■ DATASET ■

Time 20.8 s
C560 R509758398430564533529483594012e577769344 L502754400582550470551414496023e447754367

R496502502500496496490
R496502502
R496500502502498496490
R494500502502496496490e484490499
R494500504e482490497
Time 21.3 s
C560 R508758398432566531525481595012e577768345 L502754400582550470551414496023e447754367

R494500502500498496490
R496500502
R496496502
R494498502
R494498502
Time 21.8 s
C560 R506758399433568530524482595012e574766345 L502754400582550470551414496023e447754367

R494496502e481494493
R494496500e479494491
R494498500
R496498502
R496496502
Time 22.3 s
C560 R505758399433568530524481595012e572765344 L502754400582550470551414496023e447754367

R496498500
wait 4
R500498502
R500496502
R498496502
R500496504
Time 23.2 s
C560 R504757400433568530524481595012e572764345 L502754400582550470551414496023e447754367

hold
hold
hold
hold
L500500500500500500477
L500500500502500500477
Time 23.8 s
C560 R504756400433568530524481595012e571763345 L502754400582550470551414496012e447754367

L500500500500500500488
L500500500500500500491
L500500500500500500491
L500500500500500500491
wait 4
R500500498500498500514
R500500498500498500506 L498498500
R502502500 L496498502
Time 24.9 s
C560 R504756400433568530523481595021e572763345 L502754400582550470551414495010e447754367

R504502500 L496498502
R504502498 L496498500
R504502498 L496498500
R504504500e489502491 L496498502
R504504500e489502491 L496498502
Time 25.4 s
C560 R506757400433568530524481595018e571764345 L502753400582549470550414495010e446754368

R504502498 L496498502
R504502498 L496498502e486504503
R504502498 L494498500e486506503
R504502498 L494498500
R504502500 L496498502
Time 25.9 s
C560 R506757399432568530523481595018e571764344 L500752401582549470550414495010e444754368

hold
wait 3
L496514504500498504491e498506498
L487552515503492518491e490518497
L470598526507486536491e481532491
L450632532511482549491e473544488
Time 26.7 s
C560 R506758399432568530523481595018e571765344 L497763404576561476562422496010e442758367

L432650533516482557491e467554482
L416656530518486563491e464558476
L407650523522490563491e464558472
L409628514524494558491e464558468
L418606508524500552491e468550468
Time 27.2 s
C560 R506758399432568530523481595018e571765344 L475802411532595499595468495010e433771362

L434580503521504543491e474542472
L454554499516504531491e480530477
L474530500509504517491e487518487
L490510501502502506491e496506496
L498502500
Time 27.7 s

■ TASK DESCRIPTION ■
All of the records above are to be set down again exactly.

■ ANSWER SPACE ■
Time 20.8 s
C560 R509758398430564533529483594012e577769344 L502754400582550470551414496023e447754367

R496502502500496496490
R496502502
R496500502502498496490
R494500502502496496490e484490499
R494500504e482490497
Time 21.3 s
C560 R508758398432566531525481595012e577768345 L502754400582550470551414496023e447754367

R494500502500498496490
R496500502
R496496502
R494498502
R494498502
Time 21.8 s
C560 R506758399433568530524482595012e574766345 L502754400582550470551414496023e447754367

R494496502e481494493
R494496500e479494491
R494498500
R496498502
R496496502
Time 22.3 s
C560 R505758399433568530524481595012e572765344 L502754400582550470551414496023e447754367

R496498500
wait 4
R500498502
R500496502
R498496502
R500496504
Time 23.2 s
C560 R504757400433568530524481595012e572764345 L502754400582550470551414496023e447754367

hold
hold
hold
hold
L500500500500500500477
L500500500502500500477
Time 23.8 s
C560 R504756400433568530524481595012e571763345 L502754400582550470551414496012e447754367

L500500500500500500488
L500500500500500500491
L500500500500500500491
L500500500500500500491
wait 4
R500500498500498500514
R500500498500498500506 L498498500
R502502500 L496498502
Time 24.9 s
C560 R504756400433568530523481595021e572763345 L502754400582550470551414495010e447754367

R504502500 L496498502
R504502498 L496498500
R504502498 L496498500
R504504500e489502491 L496498502
R504504500e489502491 L496498502
Time 25.4 s
C560 R506757400433568530524481595018e571764345 L502753400582549470550414495010e446754368

R504502498 L496498502
R504502498 L496498502e486504503
R504502498 L494498500e486506503
R504502498 L494498500
R504502500 L496498502
Time 25.9 s
C560 R506757399432568530523481595018e571764344 L500752401582549470550414495010e444754368

hold
wait 3
L496514504500498504491e498506498
L487552515503492518491e490518497
L470598526507486536491e481532491
L450632532511482549491e473544488
Time 26.7 s
C560 R506758399432568530523481595018e571765344 L497763404576561476562422496010e442758367

L432650533516482557491e467554482
L416656530518486563491e464558476
L407650523522490563491e464558472
L409628514524494558491e464558468
L418606508524500552491e468550468
Time 27.2 s
C560 R506758399432568530523481595018e571765344 L475802411532595499595468495010e433771362

L434580503521504543491e474542472
L454554499516504531491e480530477
L474530500509504517491e487518487
L490510501502502506491e496506496
L498502500
Time 27.7 s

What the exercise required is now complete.